I'm a huge fan of James Jesus Angleton, and have used his famous mirror quote in my third book of the Shadow series (not yet published). For a book that reads more like a fly sitting on the wall listening into conversations and recording events during the sixties and seventies, this book riveted me each night. I definitely had trouble putting it down. Most of what is in this book rings too true. It has the believablity factor down cold, like the war at that time, that resonated with me. I suspect there is more truth in this book than a fictive story.
As I still have questions about that time period, and the question of who the Fifth Man was, I enjoy reading everything I can get my hands on about that period. Think of it. Many Soviet defectors to the west were executed. The Cambridge Five. We lost a president to an assasin's bullet. Terrorist groups rose up in the US and abroad, and these groups disintegrating under the weight of their own particular hubris: SDS, Weathermen, Black Panthers, and other groups, all had their origins during the early sixties upheaval and into the seventies. We owe the extremists our present warped view of what fascism and socialism is. It's not right or left, but two sides of the same coin. One works purely on disinformation and causing chaos, while the other uses violence to wrest control of the world. James Jesus Angleton, although blinded by those around him who appeared immensely loyal to him, but were double agents, loyal to no one but themselves, he managed to define what counterintelligence was, and built an intelligence network that reached around the globe.
Although he was destroyed by his own suspicions, we would do well to revisit Angleton's way of looking at the west's freedom, that is to regard and covet it as our most precious resource.
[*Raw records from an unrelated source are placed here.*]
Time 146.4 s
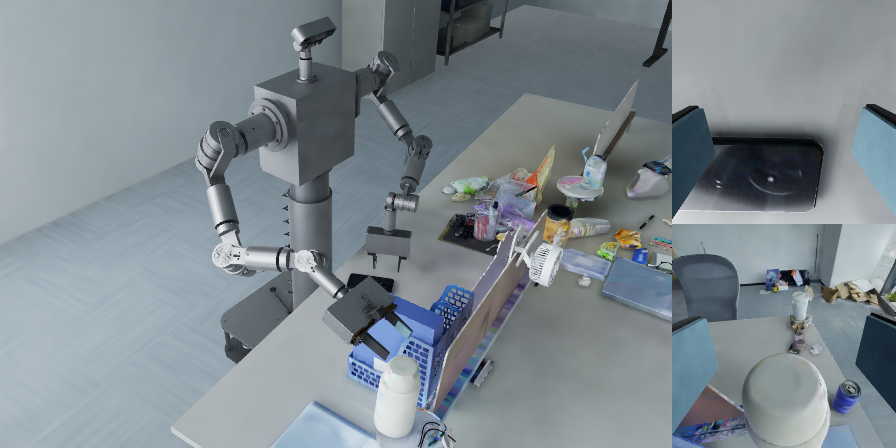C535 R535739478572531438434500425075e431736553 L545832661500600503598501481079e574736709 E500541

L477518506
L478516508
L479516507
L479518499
The Fifth Man was free after Angleton's eventual removal from the CIA. His admission that the tendency of an agency willing to disregard oversight and the direct commands by someone outside the agency, are, by nature, a law unto themselves. Eisenhower believed we should disband the CIA because of their deliberative separateness, avoiding the light shed through oversight. Angleton's admission is an echo of Eisenhower. And the psyops continue.